I cannot move. My legs feel like lead. I am a det-- I should shoot. I should run. But I am not a detect-- I am a do-- I am his doll. He is reaching for the ice pick on the tray. He is moving very slowly, like he is underwater.

"The violets are head," he continues.

He is standing in front of me now. I can smell the bleach on his breath. He doesn't have a mouth, but I can hear him breathing. It sounds like a wind blowing through a graveyard. He is lifting the metal rod. He is touching the scar above my eye. It doesn't hurt. It feels cold. It feels like coming home.

"Now we're dead,"I whisper.

I am not afraid. That is the problem. He took the part of me that knows how to be afraid twenty years ago. I am just a body. I am just a container for a brain that has been sliced and diced.

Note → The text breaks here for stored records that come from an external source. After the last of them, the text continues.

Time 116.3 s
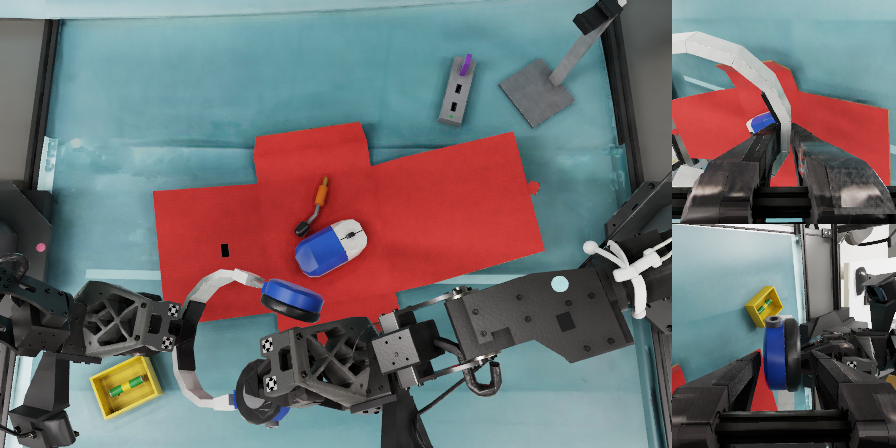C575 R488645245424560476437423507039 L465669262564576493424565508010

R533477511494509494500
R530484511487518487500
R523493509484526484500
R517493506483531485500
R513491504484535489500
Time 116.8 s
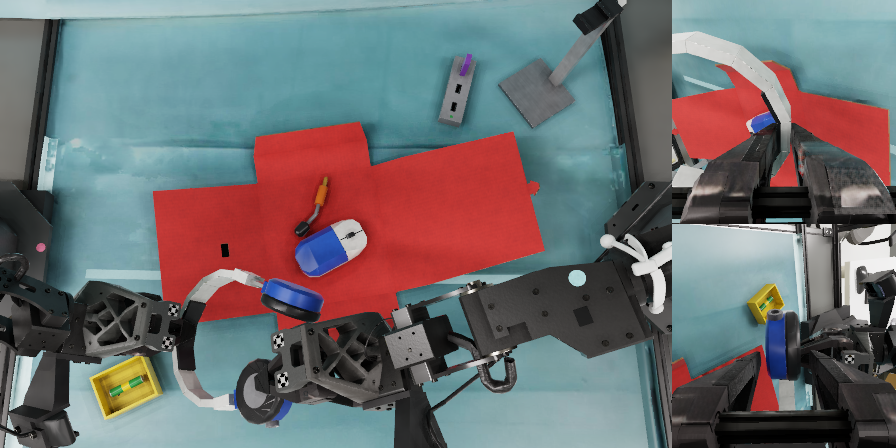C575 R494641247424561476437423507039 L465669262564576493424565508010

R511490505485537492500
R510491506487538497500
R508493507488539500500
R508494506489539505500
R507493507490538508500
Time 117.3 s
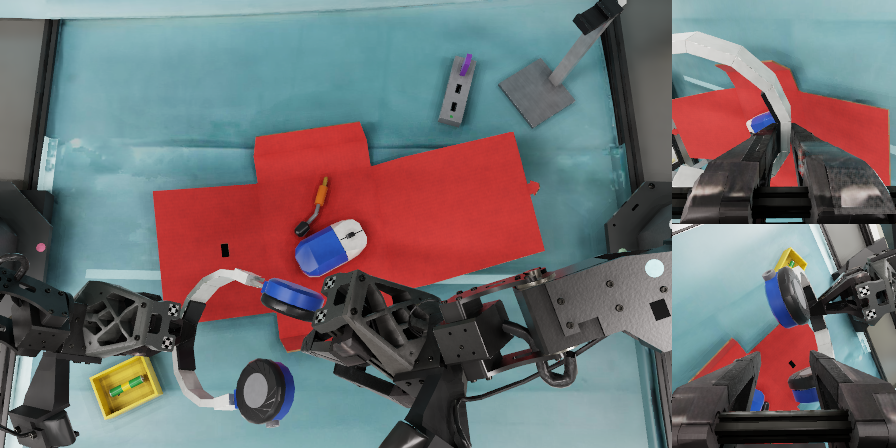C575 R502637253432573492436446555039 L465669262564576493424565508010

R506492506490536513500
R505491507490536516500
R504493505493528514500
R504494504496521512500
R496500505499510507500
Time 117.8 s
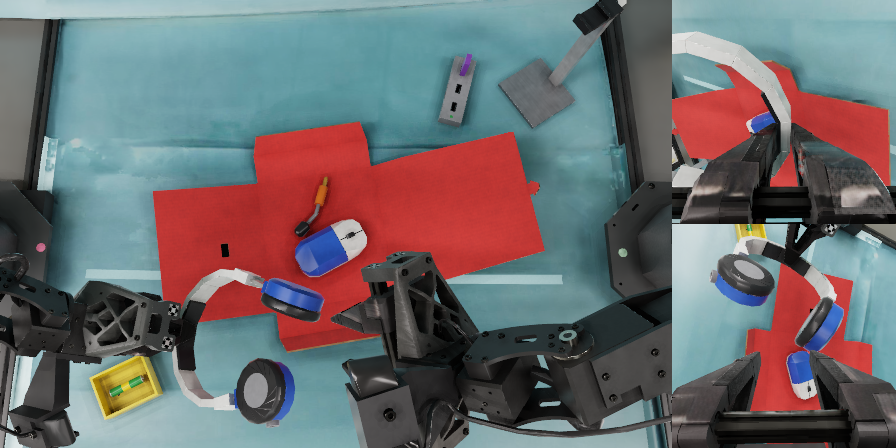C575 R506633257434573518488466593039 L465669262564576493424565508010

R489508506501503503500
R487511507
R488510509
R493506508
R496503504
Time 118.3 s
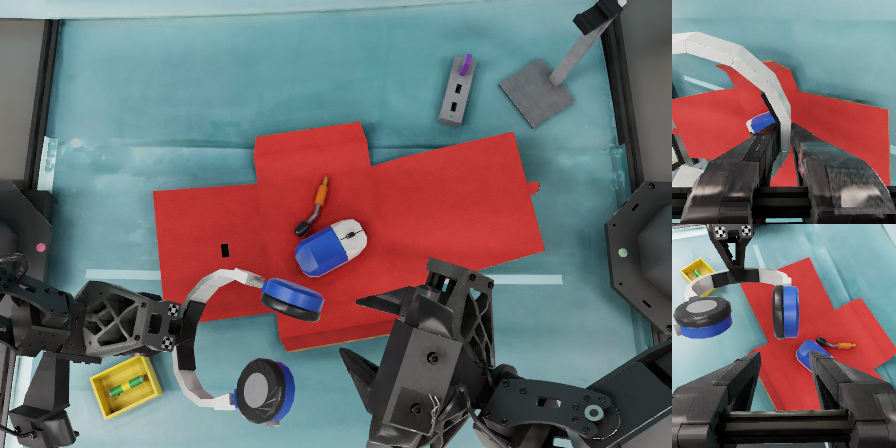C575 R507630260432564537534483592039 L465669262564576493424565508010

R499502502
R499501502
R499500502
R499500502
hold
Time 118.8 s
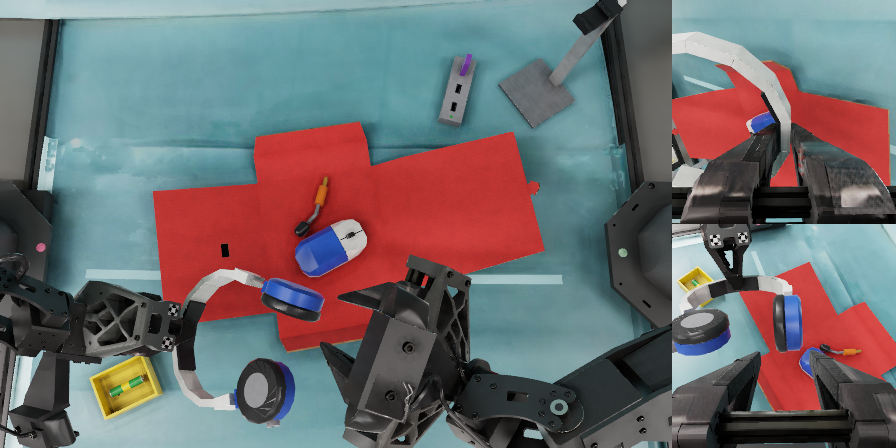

He is raising the hammer. He looks happy. I can feel it. He wants to finish the poem. He wants to make the world quiet again. He wants to take the last piece of "me" away so I can be perfect.

I am looking at the recorder. If anyone finds this, do not come here. Do not look for the truth. Some things are broken for a reason. Some doors should stay closed. The brain is a garden, and the doctor is the gardener. He is just pulling the weeds.

[Sound of a sharp, metallic 'clink' against bone.]

He is tapping the metal. It is resting against my eye. The cold is spreading through my skull. It is almost beautiful. The fog is coming inside my head now. It is white and soft.

Roses are red...

Violets are...

[A loud, wet thud. The sound of something heavy falling to the floor.]

[Static increases.]

[A new voice, deep and raspy, speaks into the recorder.]

"Entry 405. The subject has returned. The procedure is complete. The ward is full again. We are all very quiet now. We are all very good. The world is finally silent."